I've finished runs of kuangliu's code for ResNet50, DenseNet121, and DPN92.

I did recently find a bug in netharn, that would cause the learning rate schedule to be slightly off, which I assume accounts for the discrepancy between my netharn numbers and when I reran kuangliu's scripts. However, the discrepancy between my runs of ResNet50 and kuangliu's is still very real.

Here is my results table:

          model |  kuangliu  | rerun-kuangliu  |  netharn |
    -------------------------------------------------------
    ResNet50    |    93.62%  |         95.370% |  95.72%  |  <- how did that happen?
    DenseNet121 |    95.04%  |         95.420% |  94.47%  |
    DPN92       |    95.16%  |         95.410% |  94.92%  |

The first column is kuangliu's reported accuracy, the second column is me running kuangliu's code, and the final column is using my own training harness (handles logging and whatnot) called netharn.

EDIT: I recently learned that CuDNN is non-determenistic by default, so that can also account for some minor discrepancy between results, but I don't think its enough to explain away these findings.

AlphaQi commented 6 years ago

我使用作者的code进行训练,使用20层的resnet,竟然达到了95.04%的准确率,表示震惊,这还没有用其他技巧

willyqin commented 6 years ago

Accuracy of ResNet18 is much higher than reported too.

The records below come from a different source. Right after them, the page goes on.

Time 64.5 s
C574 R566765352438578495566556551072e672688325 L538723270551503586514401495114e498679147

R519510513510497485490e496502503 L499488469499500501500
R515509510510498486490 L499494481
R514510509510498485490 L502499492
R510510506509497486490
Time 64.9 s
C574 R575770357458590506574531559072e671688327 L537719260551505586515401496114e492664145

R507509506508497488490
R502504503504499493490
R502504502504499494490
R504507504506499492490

willyqin commented 6 years ago

我使用作者的code进行训练,使用20层的resnet,竟然达到了95.04%的准确率,表示震惊,这还没有用其他技巧

我用ResNet18跑出来的效果也超过了95%.

jingege315 commented 5 years ago

我使用作者的code进行训练,使用20层的resnet,竟然达到了95.04%的准确率,表示震惊,这还没有用其他技巧

我用ResNet18跑出来的效果也超过了95%.

Me too. The val accuracy is 94.1% using ResNet18. But I get a so bad result (87%) using my code with the same structure in torch

willyqin commented 5 years ago

the ResNet structure of this code is not the standard structure. More channels are used.

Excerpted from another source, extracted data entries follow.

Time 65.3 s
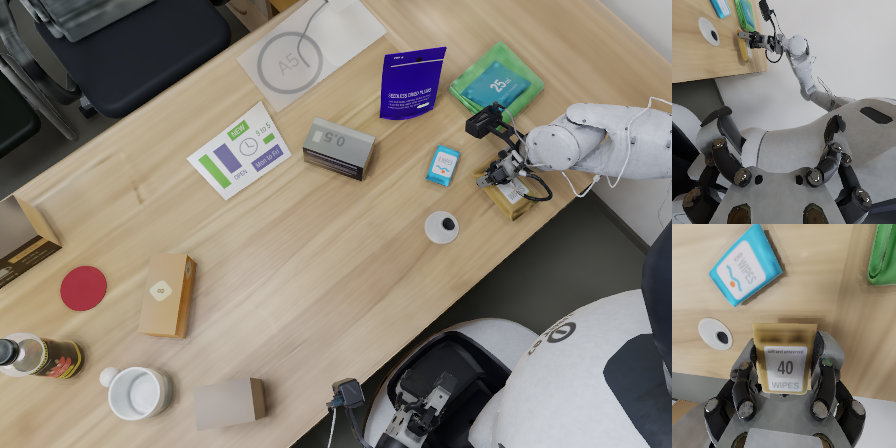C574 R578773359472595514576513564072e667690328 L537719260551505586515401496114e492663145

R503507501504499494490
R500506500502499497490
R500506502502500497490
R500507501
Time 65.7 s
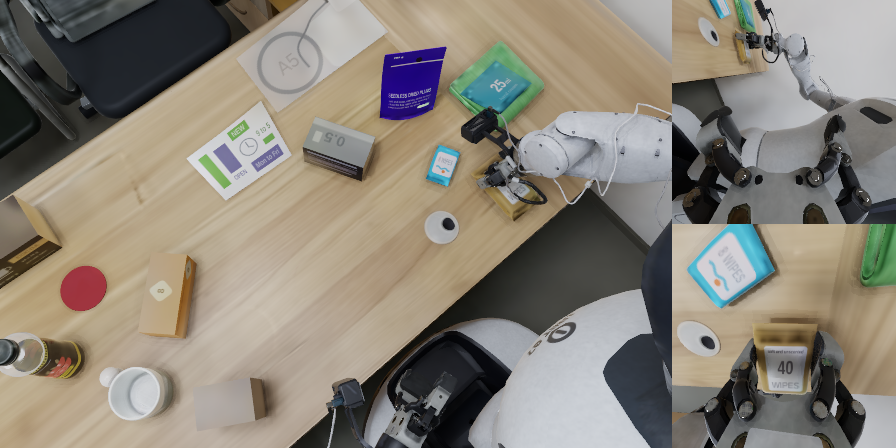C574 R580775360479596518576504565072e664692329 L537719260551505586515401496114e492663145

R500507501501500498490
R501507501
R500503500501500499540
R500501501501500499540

Hui notifications@github.com 于2018年11月28日周三 下午6:47写道:

我使用作者的code进行训练,使用20层的resnet,竟然达到了95.04%的准确率,表示震惊,这还没有用其他技巧

我用ResNet18跑出来的效果也超过了95%.

Me too. The val accuracy is 94.1% using ResNet18. But I get a so bad result (87%) using my code with the same structure in torch

— You are receiving this because you commented. Reply to this email directly, view it on GitHub https://github.com/kuangliu/pytorch-cifar/issues/45#issuecomment-442403330, or mute the thread https://github.com/notifications/unsubscribe-auth/AKMDCur0apz2IywzwzY1wVJnxfp-x8a9ks5uzmmvgaJpZM4UlGI9 .

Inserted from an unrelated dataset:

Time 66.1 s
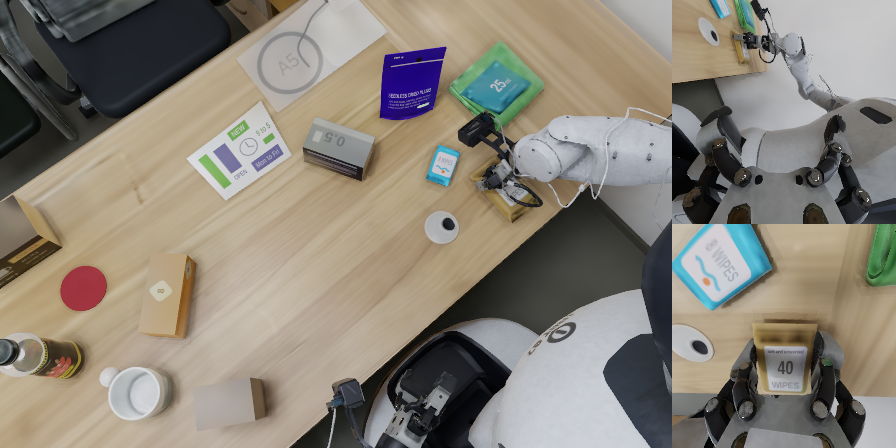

Juicechen95 commented 5 years ago

In Torch7, the Resnet structure only has 16 channels in the first layer, but this has 64 channels.

michaelrzhang commented 5 years ago

Yeah, you can get 95% with resnet18.

xxllp commented 5 years ago

我还以为遇到鬼了,这个acc是分类acc的平均值还是总体的

wangyongjie-ntu commented 5 years ago

But In fact, I just clone this repo and run the code with "python main.py". I don't modify anything of the original code. The accuracy is just about 80~85%. Quite confusing. Can anybody share your training details?

Erotemic commented 5 years ago

Odd, perhaps its important to have the particular checkout I used (bf78d3b8b358c4be7a25f9f9438c842d837801fd) and maybe apply the diff that I specify in an earlier post?

Also note that cudnn is non-deterministic by default, so there could be issues there. So many little things to consider with these deep models that can cause large differences!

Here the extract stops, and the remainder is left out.